Oh ! Merveilleuse colère.
Je me disais si Bernard Landry pouvait subir une telle tentation de vérité politique, le goût d’être un homme d’État, pas seulement un gestionnaire. S’ il pouvait avoir une semblable attaque de franchise totale. Le peuple québécois le verrait clairement. On a tort, toujours, de mépriser le peuple. S’il pouvait s’exprimer sans ne plus craindre de faire perdre le pouvoir au parti. Ce serait si merveilleux. Emballant. Fabuleux. Oui, il perdrait —peut-être, peut-être— le pouvoir. Et puis après ? On ne meurt pas de séjourner dans l’opposition un certain temps, bien au contraire parfois…
Ce qui serait enthousiasmant et fantastique ce serait justement de voir enfin un chef, un homme au pouvoir, qui dirait ce qu’il pense, ce qu’il veut, ce qu’il va faire, sans tous ce calculs des petits chefs de ses entourages. Ces mouches de coche qui ne protègent que leur job assuré au fond. Un Bernard Landry qui s’exclamerait une bonne fois : « Il nous faut maintenant, absolument, un pays, l’indépendance, les leviers complets. »
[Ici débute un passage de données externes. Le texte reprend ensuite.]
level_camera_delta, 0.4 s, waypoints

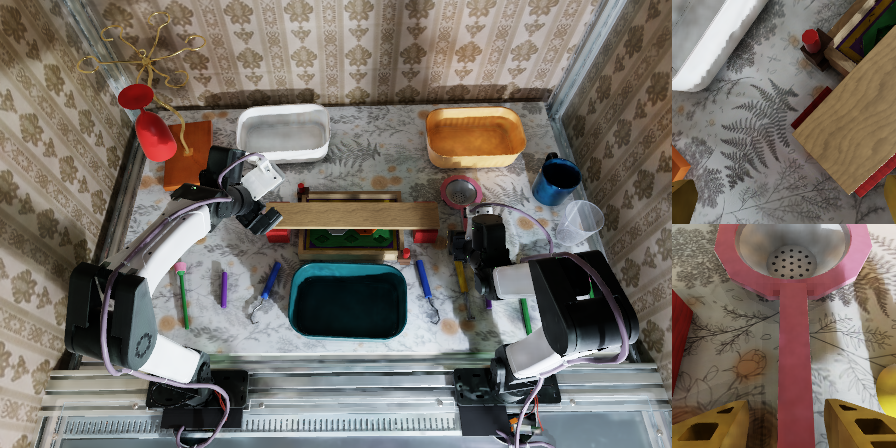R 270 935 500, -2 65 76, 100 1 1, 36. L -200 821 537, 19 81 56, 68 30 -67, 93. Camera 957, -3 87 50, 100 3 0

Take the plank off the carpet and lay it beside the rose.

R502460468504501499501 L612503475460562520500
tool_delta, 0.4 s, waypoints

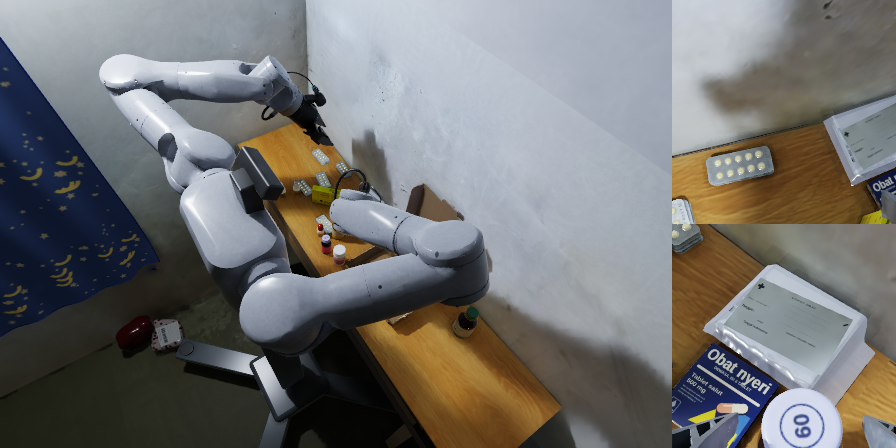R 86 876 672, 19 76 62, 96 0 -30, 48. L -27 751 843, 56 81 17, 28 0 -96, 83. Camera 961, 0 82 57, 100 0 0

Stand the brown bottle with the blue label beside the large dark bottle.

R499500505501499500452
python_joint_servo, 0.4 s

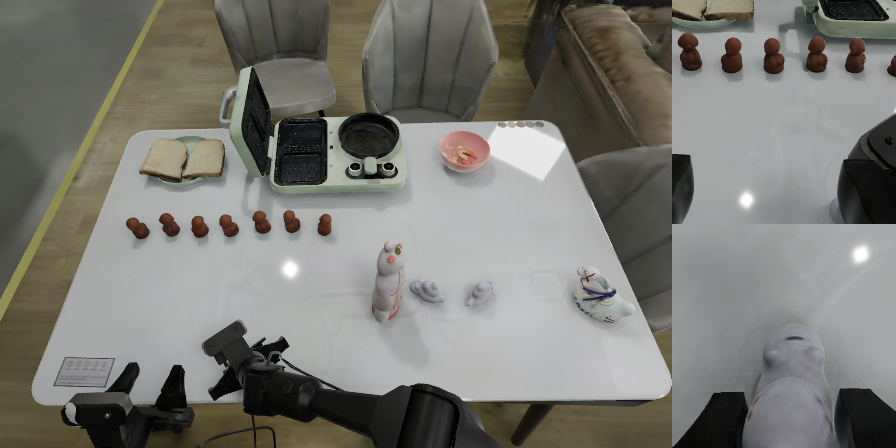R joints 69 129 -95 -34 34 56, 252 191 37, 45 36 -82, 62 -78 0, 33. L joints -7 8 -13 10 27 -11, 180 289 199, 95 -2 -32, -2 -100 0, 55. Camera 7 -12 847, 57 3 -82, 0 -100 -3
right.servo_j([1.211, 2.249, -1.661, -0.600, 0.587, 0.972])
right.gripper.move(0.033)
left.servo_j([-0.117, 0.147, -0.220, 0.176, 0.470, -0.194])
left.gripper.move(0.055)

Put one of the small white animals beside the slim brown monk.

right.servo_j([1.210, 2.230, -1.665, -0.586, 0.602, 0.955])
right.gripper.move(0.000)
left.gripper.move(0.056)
Qui dirait, courageux et disposé à partir : « Je ne suis pas intéressé à « gestionner » seulement, j’en ai assez de gouverner une simple province comme les neuf autre. Donnez-moi un pays ou bien voter contre moi, assez de ces « bons gouvernements », de la prudence électoraliste, je m’en irai autrement. Nous attendrons dans l’opposition.
10-
Je rêve de ce leader franc, capable de parler clairement, franchement, offrant de s’en aller sereinement, démontrant sa totale liberté, disant : :« Si vous ne votez pas avec moi pour un État du Québec, complet, normal, en vue d’une nation normale, battez-nous dans les urnes, pas de Landry à la tête d’un sous-pays, plus de Parti québécois déguisé en fédéraliste bougon. Je refuse de jouer l’éternel tirailleur avec Ottawa. Suffit ! On s’en ira. On attendra, un meilleur temps, un temps favorable pour obtenir notre unique et seul rêve. » Ô je rêve ? Ça ne viendra jamais un tel homme libre ?
Après tout, l’ indépendance, la patrie à faire naître, c’est bien et toujours l’article numéro un du programme. Non ?
L’autre soir, il était beau à voir le comédien (Martin Sheen, qui est excellent dans ce rôle) illustrait un homme au pouvoir et qui décide qu’il n’en veut plus du pouvoir s’il doit rester une marionnette utile à tout le monde. Landry a-t-il vu cet épisode dans son fief de Varennes ? Si oui, il a dû réfléchir et fortement. Aile et moi…ébranlés, secoués ! Vraiment !
11-
Fou, je me suis dis :j’écris un mot à mon ex-ami, Roy, (il m’a déjà fait cadeau d’une plume spéciale pour mes gribouillis) qui est le chef-de-cabinet de Landry, je lui raconte…ce que je viens d’écrire…Et on verra bien. Le droit de m’envoyer paître certes et je resterai ce mou patriote, comme tant des nôtres, dépités, désarmés. Dans ce triste décor aux empoignes usées à la corde, il n’y a rien pour nous stimuler.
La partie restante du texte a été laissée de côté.